Genetic Therapy

The Genetic Therapy Vector core facility uses cutting-edge technologies to create and produce a variety of high quality adeno-associated viral vectors (AAV) to provide researchers with the most suitable and efficient gene transfer vectors for their research applications. 

The platform is lead by the Genetic Therapy Accelerator Centre 

The facility will provide a catalogue of reporter gene AAV vectors, available to order; a Capsid packaging service, a custom gene therapy design and production and training.  

AAV production for DNA, RNA and editing, developing AAV technology with capsid, promoter, and protein engineering to reach Orphan Drug Designation.
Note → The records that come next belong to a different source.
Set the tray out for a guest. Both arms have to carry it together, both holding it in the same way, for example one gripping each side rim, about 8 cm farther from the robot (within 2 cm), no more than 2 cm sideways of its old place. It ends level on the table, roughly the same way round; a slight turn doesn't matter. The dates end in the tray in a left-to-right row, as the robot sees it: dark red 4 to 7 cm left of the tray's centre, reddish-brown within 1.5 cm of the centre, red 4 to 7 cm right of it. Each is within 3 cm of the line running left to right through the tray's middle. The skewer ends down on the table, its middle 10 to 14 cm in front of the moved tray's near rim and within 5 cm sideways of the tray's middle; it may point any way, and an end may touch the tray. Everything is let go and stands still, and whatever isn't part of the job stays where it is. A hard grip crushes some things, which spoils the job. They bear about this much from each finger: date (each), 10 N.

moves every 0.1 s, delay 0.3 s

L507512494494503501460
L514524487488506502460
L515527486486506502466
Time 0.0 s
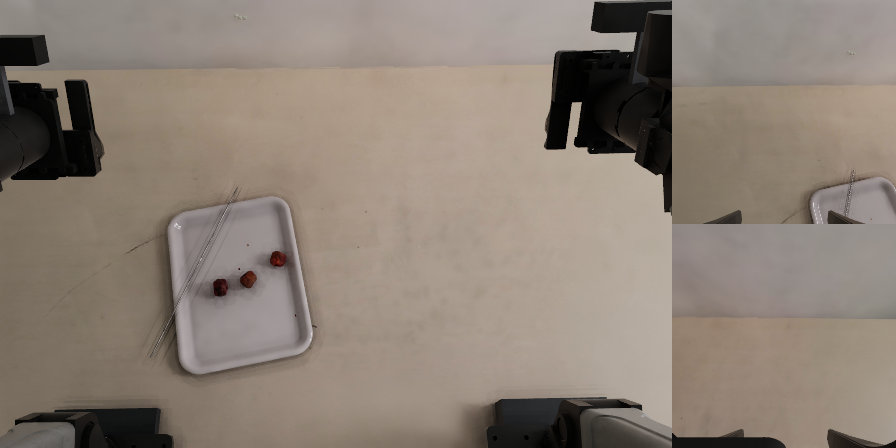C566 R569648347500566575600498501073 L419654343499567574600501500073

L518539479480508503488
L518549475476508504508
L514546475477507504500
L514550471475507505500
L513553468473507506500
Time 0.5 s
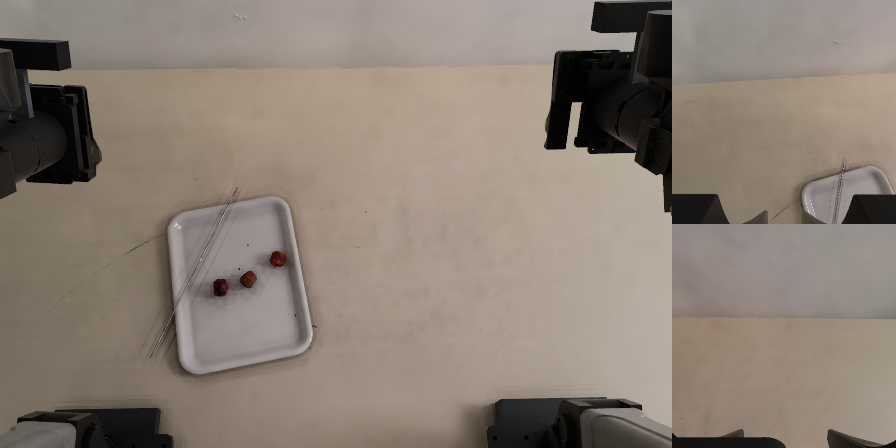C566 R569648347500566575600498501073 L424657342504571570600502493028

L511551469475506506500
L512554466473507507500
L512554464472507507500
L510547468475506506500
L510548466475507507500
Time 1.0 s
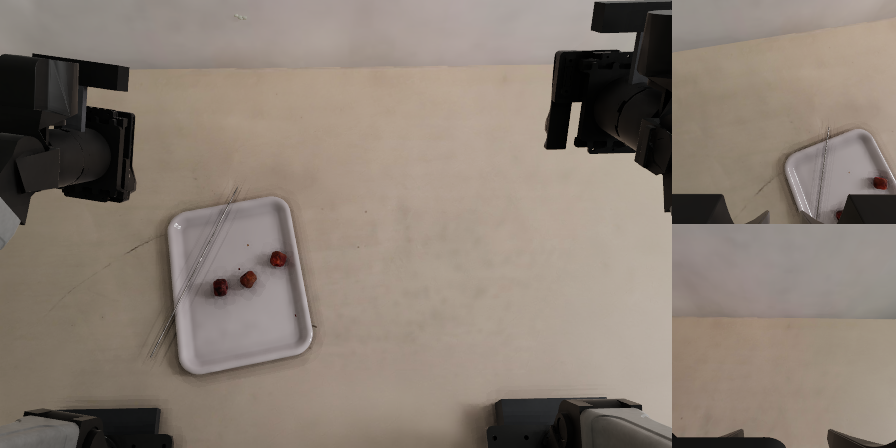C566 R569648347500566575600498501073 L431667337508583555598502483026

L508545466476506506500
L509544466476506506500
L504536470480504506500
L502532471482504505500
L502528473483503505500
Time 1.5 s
Refeyn Samux MP for Empty: Full AAV capsid characterisation and dedicated HPLC and ultracentrifuge for purification

Services offered

• Scientific expertise AAV expression cassette design
• Scientific expertise in experimental design in capsid selection, prep size, vector dosing for application
• Comprehensive AAV vector production, titration and characterisation service  
• AAV purification service (if AAV tissue culture production is performed elsewhere)
• Vector Characterisation service 

Costs

Please contact us for a quote

The platform will provide AAV vectors to Institute of Neurology and Institute of Child Health (GOSH) in the first instance on a cost recovery basis.  Until a full service is operational at Grays Inn Road, availability to other groups working in UCL at other institutes and faculties may be limited.